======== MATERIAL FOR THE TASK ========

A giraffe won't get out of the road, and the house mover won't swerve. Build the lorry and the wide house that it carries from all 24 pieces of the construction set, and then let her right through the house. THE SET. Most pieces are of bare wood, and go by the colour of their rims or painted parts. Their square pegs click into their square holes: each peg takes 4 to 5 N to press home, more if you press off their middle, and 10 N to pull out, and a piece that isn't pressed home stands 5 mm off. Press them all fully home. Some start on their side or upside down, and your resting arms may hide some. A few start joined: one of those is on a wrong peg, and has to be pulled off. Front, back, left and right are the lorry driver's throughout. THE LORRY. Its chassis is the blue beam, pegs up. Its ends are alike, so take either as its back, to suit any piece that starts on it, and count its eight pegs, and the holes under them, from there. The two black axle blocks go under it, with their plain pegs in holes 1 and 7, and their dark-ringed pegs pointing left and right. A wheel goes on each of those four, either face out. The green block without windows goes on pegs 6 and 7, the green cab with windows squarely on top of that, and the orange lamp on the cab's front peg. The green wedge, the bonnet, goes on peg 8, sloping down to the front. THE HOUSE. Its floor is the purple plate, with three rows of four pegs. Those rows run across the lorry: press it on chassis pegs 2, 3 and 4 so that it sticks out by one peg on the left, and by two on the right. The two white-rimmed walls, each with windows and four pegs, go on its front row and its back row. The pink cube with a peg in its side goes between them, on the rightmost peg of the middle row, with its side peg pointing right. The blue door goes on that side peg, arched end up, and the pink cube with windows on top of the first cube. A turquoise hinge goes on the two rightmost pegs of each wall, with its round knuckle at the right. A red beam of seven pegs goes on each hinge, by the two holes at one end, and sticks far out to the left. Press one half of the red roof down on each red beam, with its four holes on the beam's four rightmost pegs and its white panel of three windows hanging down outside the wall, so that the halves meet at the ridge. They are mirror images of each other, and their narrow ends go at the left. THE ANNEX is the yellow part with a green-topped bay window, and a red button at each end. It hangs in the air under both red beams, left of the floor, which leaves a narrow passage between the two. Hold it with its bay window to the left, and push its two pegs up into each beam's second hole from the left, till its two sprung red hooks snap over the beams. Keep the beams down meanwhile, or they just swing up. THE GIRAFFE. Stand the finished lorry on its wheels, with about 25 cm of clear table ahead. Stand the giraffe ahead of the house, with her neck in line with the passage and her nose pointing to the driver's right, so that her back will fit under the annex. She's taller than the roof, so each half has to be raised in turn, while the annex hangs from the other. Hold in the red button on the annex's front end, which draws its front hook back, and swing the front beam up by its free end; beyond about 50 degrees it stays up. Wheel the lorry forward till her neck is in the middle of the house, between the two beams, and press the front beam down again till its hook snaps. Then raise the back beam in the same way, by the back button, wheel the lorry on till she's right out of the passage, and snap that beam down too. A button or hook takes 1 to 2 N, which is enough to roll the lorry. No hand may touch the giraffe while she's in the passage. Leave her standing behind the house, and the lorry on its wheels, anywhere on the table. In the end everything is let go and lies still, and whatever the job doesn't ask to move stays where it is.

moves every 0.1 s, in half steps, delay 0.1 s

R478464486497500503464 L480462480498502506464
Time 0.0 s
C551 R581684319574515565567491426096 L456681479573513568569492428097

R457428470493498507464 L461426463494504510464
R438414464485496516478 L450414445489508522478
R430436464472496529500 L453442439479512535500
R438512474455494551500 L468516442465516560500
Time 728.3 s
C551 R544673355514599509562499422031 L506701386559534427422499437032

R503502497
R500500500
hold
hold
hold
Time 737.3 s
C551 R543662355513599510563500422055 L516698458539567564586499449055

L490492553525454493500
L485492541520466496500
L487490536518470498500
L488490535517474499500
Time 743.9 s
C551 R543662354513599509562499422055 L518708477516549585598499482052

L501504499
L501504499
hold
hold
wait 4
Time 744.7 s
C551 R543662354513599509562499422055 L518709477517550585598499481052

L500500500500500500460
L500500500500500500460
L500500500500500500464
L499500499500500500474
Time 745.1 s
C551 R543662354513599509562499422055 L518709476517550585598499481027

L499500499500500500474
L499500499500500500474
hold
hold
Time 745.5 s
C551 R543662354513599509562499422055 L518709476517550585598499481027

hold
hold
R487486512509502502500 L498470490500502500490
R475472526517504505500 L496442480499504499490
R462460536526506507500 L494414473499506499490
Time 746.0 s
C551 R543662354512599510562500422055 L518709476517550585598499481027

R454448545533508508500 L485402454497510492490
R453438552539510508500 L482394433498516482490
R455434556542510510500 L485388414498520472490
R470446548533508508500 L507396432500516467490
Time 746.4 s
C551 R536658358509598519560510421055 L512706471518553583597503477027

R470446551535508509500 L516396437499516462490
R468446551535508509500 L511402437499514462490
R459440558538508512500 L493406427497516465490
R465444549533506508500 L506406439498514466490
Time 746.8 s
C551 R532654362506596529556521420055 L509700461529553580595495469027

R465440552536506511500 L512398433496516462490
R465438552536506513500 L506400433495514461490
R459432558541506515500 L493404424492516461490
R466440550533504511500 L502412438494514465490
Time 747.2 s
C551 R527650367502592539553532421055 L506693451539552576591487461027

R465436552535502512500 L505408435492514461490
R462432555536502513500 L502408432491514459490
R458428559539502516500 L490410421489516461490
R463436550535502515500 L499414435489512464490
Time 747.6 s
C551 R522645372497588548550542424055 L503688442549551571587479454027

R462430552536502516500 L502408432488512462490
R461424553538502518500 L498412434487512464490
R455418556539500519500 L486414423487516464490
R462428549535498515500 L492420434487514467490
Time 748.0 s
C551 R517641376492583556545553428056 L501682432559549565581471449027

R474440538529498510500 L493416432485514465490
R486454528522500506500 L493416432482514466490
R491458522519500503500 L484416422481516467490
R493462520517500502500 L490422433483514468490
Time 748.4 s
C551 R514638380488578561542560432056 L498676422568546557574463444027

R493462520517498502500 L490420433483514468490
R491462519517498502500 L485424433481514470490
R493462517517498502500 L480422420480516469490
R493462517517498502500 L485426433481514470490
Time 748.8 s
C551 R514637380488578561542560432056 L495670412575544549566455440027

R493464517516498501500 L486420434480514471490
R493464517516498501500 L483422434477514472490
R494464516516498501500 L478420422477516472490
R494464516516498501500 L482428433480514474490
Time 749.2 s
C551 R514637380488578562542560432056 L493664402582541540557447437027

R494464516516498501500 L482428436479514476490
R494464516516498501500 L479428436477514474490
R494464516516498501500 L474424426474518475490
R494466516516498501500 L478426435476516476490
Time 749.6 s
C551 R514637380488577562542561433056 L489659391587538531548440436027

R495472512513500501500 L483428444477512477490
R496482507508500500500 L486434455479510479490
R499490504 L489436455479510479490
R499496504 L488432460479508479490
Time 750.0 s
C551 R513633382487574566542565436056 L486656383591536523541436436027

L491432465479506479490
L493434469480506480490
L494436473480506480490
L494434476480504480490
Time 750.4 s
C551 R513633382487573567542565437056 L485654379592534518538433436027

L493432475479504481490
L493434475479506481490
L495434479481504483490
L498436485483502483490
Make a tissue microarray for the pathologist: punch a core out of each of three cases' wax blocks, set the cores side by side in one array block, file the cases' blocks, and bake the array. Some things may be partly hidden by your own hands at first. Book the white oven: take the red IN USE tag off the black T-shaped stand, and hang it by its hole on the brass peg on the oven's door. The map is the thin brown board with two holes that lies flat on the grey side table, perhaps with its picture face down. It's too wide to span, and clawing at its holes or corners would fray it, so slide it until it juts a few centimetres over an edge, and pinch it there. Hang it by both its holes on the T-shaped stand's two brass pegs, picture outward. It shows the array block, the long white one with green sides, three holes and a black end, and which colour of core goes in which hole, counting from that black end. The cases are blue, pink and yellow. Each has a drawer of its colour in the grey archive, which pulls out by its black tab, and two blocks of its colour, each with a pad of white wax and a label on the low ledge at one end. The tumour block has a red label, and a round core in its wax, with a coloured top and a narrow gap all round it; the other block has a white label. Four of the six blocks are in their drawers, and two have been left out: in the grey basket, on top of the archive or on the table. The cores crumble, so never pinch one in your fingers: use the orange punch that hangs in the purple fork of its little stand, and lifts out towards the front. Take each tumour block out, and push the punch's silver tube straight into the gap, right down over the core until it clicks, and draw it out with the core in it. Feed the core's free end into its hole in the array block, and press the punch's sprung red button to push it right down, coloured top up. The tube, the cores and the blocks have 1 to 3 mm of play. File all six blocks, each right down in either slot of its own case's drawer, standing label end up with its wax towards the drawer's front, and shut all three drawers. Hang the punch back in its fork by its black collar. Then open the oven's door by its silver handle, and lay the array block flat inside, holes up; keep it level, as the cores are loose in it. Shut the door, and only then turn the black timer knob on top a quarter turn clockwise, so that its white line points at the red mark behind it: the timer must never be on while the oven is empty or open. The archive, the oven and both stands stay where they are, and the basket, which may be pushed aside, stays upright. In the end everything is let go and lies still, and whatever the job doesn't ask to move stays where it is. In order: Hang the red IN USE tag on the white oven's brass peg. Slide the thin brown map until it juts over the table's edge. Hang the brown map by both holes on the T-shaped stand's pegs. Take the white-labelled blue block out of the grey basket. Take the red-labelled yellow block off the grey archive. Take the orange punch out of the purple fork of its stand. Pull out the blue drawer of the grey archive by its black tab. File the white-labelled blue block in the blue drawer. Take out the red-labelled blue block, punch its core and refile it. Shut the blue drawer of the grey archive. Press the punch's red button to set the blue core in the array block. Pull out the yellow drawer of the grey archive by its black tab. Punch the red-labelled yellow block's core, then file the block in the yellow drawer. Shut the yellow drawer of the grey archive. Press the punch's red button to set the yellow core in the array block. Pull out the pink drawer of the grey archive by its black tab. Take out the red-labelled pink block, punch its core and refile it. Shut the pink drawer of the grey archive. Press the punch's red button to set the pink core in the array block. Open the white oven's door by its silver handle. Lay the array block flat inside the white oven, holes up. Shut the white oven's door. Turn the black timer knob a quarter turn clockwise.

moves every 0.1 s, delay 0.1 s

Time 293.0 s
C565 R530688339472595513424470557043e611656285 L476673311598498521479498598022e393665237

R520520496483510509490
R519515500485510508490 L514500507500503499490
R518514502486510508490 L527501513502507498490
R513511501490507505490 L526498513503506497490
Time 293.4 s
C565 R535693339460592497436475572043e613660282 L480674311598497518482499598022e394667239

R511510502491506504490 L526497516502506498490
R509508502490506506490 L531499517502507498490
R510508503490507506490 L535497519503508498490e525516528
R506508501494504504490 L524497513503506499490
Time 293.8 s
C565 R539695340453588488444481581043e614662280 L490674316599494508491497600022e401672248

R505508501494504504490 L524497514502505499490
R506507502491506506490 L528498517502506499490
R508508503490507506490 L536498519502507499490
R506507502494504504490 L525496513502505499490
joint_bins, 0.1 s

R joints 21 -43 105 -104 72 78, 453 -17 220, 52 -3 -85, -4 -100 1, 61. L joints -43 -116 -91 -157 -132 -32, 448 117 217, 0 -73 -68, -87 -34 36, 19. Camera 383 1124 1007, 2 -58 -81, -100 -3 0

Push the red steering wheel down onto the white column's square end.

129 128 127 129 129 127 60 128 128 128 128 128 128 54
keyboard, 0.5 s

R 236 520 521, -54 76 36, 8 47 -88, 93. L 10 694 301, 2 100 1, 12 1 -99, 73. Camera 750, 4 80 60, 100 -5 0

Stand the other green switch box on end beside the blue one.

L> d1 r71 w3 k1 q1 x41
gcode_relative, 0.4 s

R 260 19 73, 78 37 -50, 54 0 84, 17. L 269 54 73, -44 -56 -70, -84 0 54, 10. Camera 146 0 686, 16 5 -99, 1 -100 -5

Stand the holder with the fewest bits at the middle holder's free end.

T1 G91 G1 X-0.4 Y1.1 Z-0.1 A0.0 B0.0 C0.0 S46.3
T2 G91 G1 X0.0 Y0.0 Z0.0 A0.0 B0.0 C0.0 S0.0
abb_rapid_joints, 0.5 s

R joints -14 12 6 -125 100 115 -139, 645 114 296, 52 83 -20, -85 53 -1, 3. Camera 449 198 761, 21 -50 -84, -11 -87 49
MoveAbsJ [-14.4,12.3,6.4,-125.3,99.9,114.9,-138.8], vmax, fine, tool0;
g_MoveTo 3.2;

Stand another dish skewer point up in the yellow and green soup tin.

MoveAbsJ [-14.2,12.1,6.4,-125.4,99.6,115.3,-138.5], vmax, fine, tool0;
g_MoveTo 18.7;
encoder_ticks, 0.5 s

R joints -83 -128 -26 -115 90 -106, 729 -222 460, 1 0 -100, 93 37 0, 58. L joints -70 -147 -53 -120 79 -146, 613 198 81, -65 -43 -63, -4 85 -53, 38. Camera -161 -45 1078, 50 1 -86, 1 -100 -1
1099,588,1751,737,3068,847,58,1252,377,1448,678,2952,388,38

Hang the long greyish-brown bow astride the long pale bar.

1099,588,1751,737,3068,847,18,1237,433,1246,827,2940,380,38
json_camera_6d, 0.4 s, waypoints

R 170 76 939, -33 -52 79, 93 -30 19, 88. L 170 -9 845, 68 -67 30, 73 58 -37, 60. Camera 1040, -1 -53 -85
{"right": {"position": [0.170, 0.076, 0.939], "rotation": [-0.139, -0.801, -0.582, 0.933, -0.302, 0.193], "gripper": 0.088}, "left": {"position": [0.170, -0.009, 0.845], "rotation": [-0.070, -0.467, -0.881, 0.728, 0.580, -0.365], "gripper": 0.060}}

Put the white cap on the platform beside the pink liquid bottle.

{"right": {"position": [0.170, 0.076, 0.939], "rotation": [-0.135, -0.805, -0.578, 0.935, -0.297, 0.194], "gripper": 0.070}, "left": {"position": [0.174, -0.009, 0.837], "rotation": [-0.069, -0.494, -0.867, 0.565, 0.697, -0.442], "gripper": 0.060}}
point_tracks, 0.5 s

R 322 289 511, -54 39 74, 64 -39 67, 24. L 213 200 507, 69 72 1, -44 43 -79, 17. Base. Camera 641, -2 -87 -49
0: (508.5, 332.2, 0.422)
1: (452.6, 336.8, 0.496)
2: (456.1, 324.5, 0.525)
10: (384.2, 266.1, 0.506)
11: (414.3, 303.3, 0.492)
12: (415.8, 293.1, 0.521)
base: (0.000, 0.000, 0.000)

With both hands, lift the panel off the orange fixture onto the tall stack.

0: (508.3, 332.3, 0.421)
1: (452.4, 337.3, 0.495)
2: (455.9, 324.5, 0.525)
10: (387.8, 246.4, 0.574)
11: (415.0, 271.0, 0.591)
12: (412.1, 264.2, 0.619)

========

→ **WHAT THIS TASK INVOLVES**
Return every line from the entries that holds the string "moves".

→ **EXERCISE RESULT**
moves every 0.1 s, in half steps, delay 0.1 s
moves every 0.1 s, delay 0.1 s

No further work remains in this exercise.